Town in Cotton County, Oklahoma, United States

Randlett is a town in Cotton County, Oklahoma, United States. The population was 289 as of the 2020 United States census. Randlett is located about 22 driving miles south-southwest of the county seat of Walters, and is at the corner where US Route 277 and US Route 281 join US Route 70 (going south).

==History==
The town of Randlett was named for James F. Randlett, an agent for the Comanche and Kiowa. It was platted in 1906, and the lots were sold at a public auction on May 13, 1907. By 1910, it had a population of 574. An attempt to attract a railroad failed, but Randlett still prospered as an agricultural center.
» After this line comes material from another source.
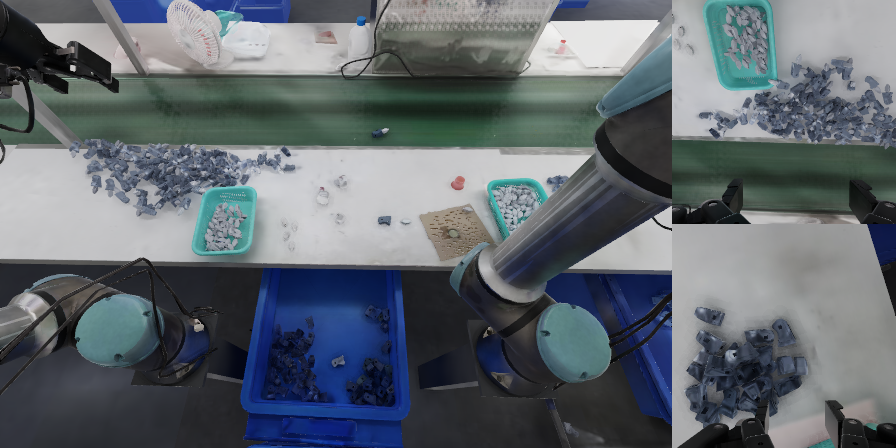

A brief oil and gas drilling boom occurred in the 1910s and 20s.

==Geography==

According to the United States Census Bureau, the town has a total area of 0.6 sqmi, all land.

==Demographics==

Historical population
| Census | Pop. | Note | %± |
| 1910 | 574 |  | — |
| 1920 | 323 |  | −43.7% |
| 1930 | 257 |  | −20.4% |
| 1940 | 327 |  | 27.2% |
| 1950 | 396 |  | 21.1% |
| 1960 | 356 |  | −10.1% |
| 1970 | 384 |  | 7.9% |
| 1980 | 461 |  | 20.1% |
| 1990 | 458 |  | −0.7% |
| 2000 | 511 |  | 11.6% |
| 2010 | 438 |  | −14.3% |
| 2020 | 289 |  | −34.0% |
U.S. Decennial Census

===2020 census===

As of the 2020 census, Randlett had a population of 289. The median age was 42.8 years. 21.5% of residents were under the age of 18 and 20.1% of residents were 65 years of age or older. For every 100 females there were 100.7 males, and for every 100 females age 18 and over there were 99.1 males age 18 and over.
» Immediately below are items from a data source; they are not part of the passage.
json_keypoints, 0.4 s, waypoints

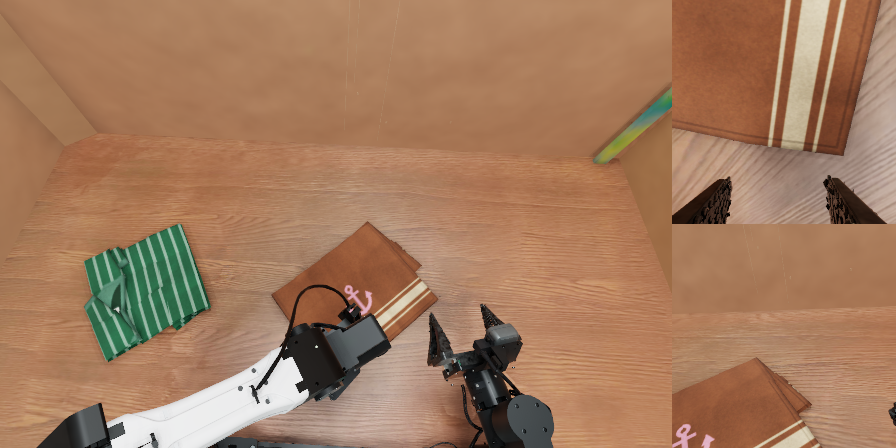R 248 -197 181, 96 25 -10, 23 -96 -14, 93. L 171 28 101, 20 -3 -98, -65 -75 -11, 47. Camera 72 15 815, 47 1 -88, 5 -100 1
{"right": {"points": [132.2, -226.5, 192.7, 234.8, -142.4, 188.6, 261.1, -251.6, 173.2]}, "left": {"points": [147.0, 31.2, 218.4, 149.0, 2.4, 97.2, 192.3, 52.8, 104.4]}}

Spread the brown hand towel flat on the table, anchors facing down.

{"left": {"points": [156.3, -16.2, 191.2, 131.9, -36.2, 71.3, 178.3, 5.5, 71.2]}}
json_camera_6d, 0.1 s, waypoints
0.0% of residents lived in urban areas, while 100.0% lived in rural areas.

There were 122 households in Randlett, of which 32.0% had children under the age of 18 living in them. Of all households, 50.8% were married-couple households, 18.0% were households with a male householder and no spouse or partner present, and 22.1% were households with a female householder and no spouse or partner present. About 19.7% of all households were made up of individuals and 9.0% had someone living alone who was 65 years of age or older.
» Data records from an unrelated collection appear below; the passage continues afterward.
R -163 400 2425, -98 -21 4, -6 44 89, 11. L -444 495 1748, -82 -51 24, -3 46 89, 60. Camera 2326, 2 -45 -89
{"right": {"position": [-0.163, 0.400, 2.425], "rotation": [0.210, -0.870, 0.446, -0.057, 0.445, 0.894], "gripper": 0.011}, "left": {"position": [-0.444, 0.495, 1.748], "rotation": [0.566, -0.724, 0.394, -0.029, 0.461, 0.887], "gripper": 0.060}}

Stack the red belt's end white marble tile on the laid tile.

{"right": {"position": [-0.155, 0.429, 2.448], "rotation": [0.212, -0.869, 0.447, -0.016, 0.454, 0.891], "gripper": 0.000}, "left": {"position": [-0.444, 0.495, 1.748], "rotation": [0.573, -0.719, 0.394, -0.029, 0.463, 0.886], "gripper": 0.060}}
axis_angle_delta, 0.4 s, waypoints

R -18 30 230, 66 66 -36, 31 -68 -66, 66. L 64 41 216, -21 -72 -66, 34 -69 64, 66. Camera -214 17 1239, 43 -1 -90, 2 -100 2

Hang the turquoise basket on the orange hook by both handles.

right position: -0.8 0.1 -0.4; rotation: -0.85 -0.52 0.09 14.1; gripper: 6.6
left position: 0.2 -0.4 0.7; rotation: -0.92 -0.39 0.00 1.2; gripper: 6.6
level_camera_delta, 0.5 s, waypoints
There were 144 housing units, of which 15.3% were vacant. The homeowner vacancy rate was 0.0% and the rental vacancy rate was 4.3%.

Racial composition as of the 2020 census
| Race | Number | Percent |
|---|---|---|
| White | 256 | 88.6% |
| Black or African American | 2 | 0.7% |
| American Indian and Alaska Native | 2 | 0.7% |
| Asian | 0 | 0.0% |
| Native Hawaiian and Other Pacific Islander | 0 | 0.0% |
| Some other race | 7 | 2.4% |
| Two or more races | 22 | 7.6% |
| Hispanic or Latino (of any race) | 21 | 7.3% |

Randlett is served by Big Pasture Public Schools, a rural consolidated school system.